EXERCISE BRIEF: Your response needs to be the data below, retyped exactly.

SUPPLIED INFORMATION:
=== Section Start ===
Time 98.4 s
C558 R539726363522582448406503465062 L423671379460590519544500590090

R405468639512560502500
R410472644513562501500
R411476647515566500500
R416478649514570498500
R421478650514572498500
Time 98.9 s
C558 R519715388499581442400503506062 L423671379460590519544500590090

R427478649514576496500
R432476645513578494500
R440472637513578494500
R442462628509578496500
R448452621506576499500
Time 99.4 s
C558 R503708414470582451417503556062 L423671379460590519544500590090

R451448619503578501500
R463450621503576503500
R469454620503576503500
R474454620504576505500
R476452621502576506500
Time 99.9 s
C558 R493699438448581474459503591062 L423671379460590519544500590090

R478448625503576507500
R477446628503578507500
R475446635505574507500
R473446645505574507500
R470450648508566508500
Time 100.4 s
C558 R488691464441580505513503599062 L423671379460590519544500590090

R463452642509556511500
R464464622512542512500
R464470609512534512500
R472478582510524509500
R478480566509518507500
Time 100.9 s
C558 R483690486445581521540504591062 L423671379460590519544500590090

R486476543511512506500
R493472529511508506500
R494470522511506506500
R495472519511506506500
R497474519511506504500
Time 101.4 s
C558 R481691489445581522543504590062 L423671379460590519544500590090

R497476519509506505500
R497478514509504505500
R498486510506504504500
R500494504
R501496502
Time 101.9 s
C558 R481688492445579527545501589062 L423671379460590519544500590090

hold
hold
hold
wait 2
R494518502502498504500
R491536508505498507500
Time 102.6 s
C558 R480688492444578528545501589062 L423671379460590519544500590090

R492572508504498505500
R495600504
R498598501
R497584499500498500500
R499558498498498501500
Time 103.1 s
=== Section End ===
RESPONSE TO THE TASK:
Time 98.4 s
C558 R539726363522582448406503465062 L423671379460590519544500590090

R405468639512560502500
R410472644513562501500
R411476647515566500500
R416478649514570498500
R421478650514572498500
Time 98.9 s
C558 R519715388499581442400503506062 L423671379460590519544500590090

R427478649514576496500
R432476645513578494500
R440472637513578494500
R442462628509578496500
R448452621506576499500
Time 99.4 s
C558 R503708414470582451417503556062 L423671379460590519544500590090

R451448619503578501500
R463450621503576503500
R469454620503576503500
R474454620504576505500
R476452621502576506500
Time 99.9 s
C558 R493699438448581474459503591062 L423671379460590519544500590090

R478448625503576507500
R477446628503578507500
R475446635505574507500
R473446645505574507500
R470450648508566508500
Time 100.4 s
C558 R488691464441580505513503599062 L423671379460590519544500590090

R463452642509556511500
R464464622512542512500
R464470609512534512500
R472478582510524509500
R478480566509518507500
Time 100.9 s
C558 R483690486445581521540504591062 L423671379460590519544500590090

R486476543511512506500
R493472529511508506500
R494470522511506506500
R495472519511506506500
R497474519511506504500
Time 101.4 s
C558 R481691489445581522543504590062 L423671379460590519544500590090

R497476519509506505500
R497478514509504505500
R498486510506504504500
R500494504
R501496502
Time 101.9 s
C558 R481688492445579527545501589062 L423671379460590519544500590090

hold
hold
hold
wait 2
R494518502502498504500
R491536508505498507500
Time 102.6 s
C558 R480688492444578528545501589062 L423671379460590519544500590090

R492572508504498505500
R495600504
R498598501
R497584499500498500500
R499558498498498501500
Time 103.1 s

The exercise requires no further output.